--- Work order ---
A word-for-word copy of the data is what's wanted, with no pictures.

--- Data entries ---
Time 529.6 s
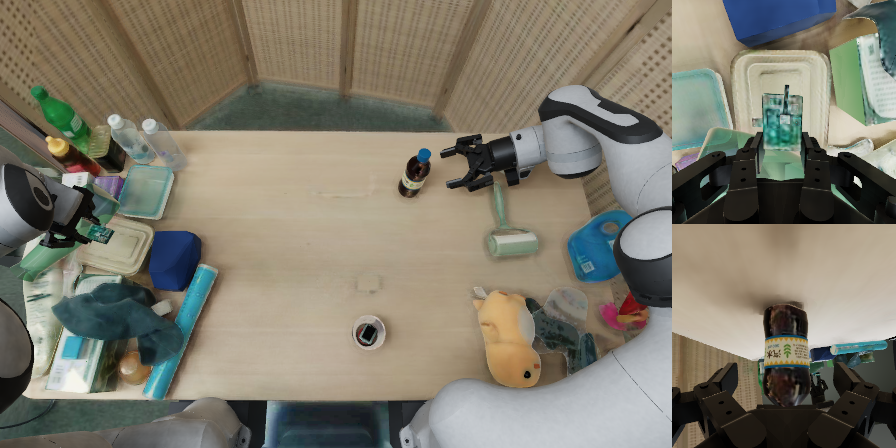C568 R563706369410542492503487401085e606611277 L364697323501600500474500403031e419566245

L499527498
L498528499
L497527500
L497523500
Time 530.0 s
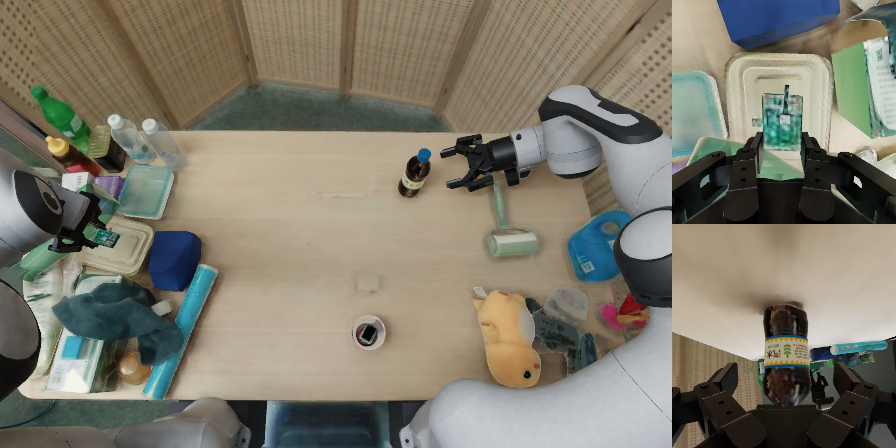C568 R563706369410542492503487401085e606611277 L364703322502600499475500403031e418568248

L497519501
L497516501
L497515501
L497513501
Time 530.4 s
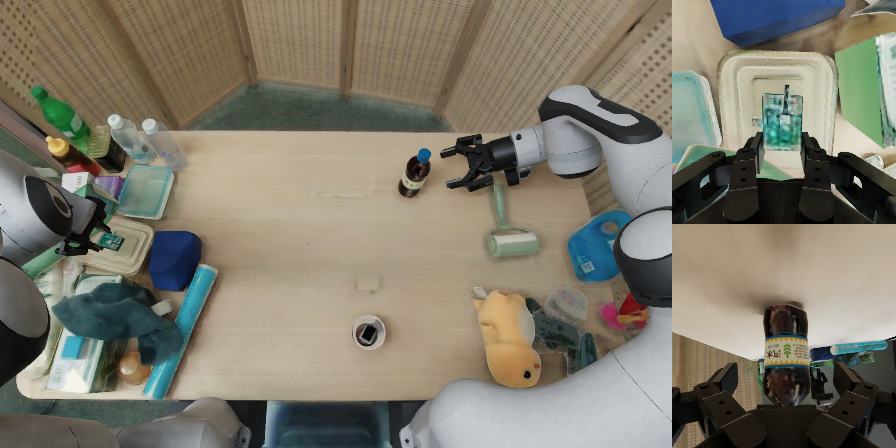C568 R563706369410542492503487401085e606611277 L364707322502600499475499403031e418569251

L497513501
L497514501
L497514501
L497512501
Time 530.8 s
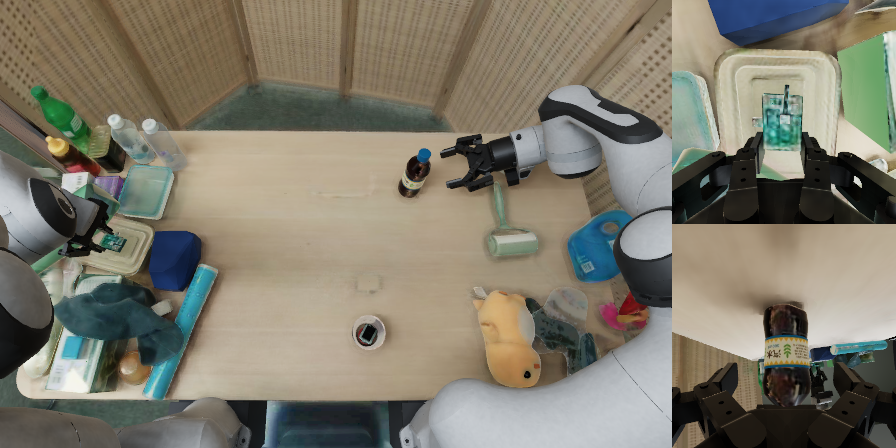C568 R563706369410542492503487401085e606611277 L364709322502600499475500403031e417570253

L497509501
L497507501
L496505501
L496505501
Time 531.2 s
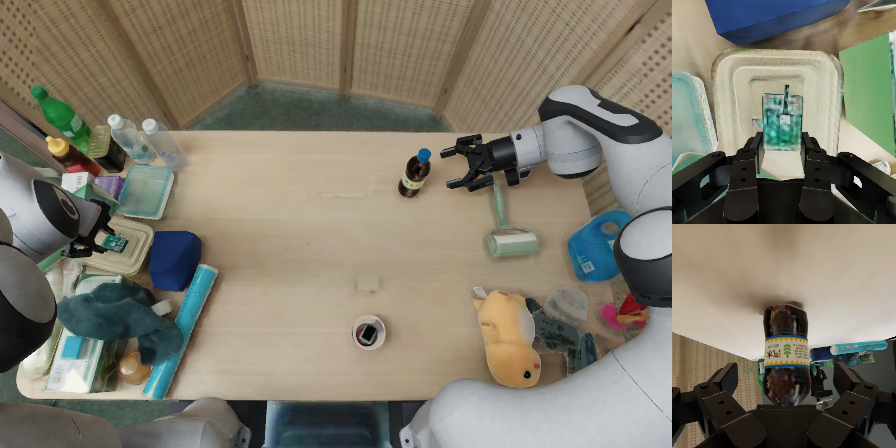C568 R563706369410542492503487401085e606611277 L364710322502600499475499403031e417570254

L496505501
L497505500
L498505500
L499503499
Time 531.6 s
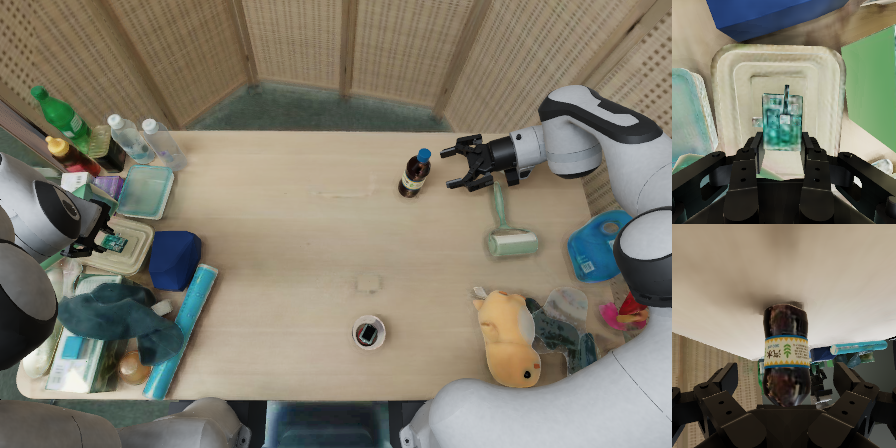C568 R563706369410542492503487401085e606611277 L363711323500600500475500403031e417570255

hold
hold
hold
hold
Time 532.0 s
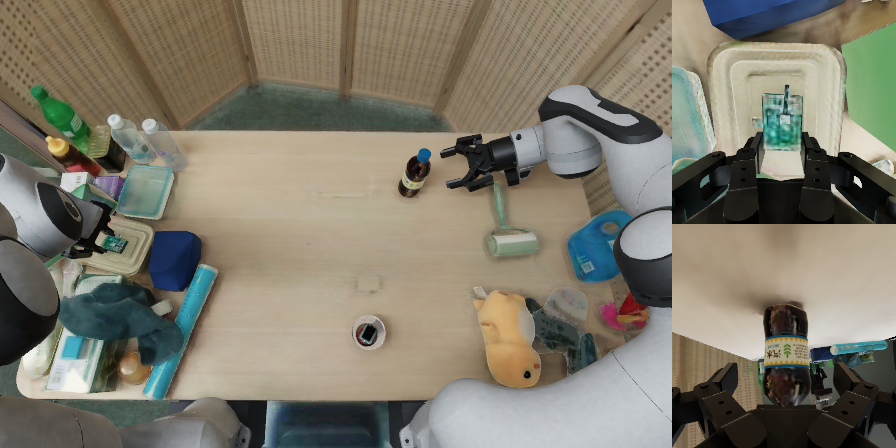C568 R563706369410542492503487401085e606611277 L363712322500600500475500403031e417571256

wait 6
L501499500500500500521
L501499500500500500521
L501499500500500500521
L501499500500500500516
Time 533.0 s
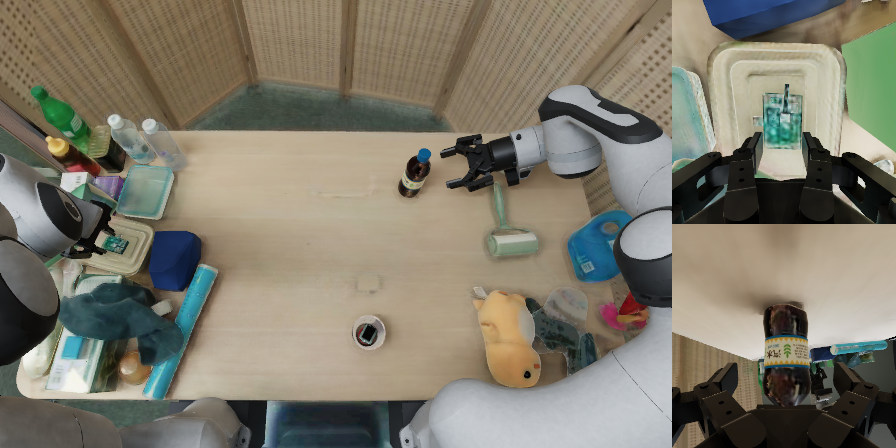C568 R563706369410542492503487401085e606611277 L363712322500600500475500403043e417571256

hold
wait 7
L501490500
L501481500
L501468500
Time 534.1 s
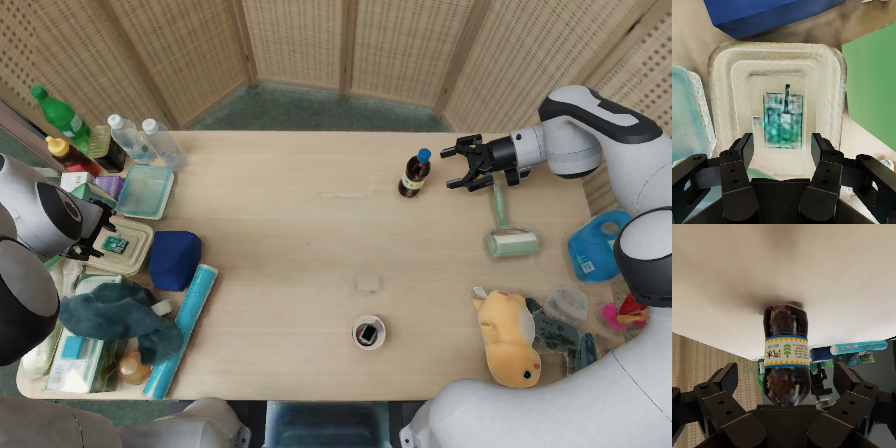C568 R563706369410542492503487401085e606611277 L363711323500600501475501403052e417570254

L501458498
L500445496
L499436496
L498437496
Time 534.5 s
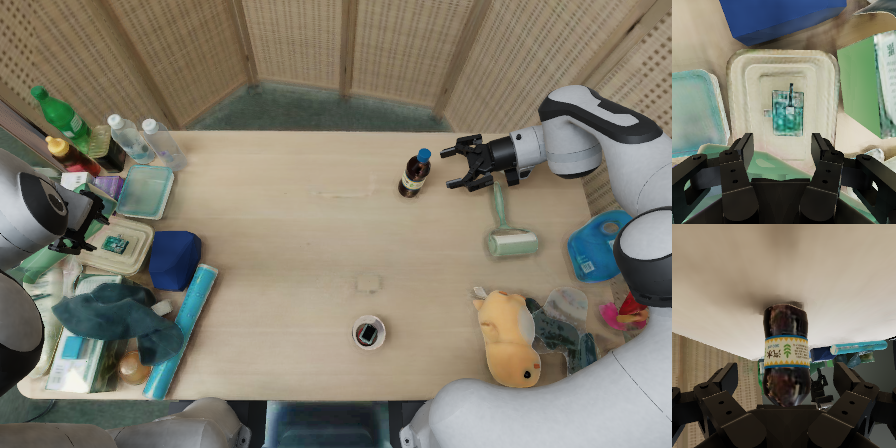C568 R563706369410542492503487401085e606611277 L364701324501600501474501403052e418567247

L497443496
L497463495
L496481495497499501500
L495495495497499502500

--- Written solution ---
Time 529.6 s
C568 R563706369410542492503487401085e606611277 L364697323501600500474500403031e419566245

L499527498
L498528499
L497527500
L497523500
Time 530.0 s
C568 R563706369410542492503487401085e606611277 L364703322502600499475500403031e418568248

L497519501
L497516501
L497515501
L497513501
Time 530.4 s
C568 R563706369410542492503487401085e606611277 L364707322502600499475499403031e418569251

L497513501
L497514501
L497514501
L497512501
Time 530.8 s
C568 R563706369410542492503487401085e606611277 L364709322502600499475500403031e417570253

L497509501
L497507501
L496505501
L496505501
Time 531.2 s
C568 R563706369410542492503487401085e606611277 L364710322502600499475499403031e417570254

L496505501
L497505500
L498505500
L499503499
Time 531.6 s
C568 R563706369410542492503487401085e606611277 L363711323500600500475500403031e417570255

hold
hold
hold
hold
Time 532.0 s
C568 R563706369410542492503487401085e606611277 L363712322500600500475500403031e417571256

wait 6
L501499500500500500521
L501499500500500500521
L501499500500500500521
L501499500500500500516
Time 533.0 s
C568 R563706369410542492503487401085e606611277 L363712322500600500475500403043e417571256

hold
wait 7
L501490500
L501481500
L501468500
Time 534.1 s
C568 R563706369410542492503487401085e606611277 L363711323500600501475501403052e417570254

L501458498
L500445496
L499436496
L498437496
Time 534.5 s
C568 R563706369410542492503487401085e606611277 L364701324501600501474501403052e418567247

L497443496
L497463495
L496481495497499501500
L495495495497499502500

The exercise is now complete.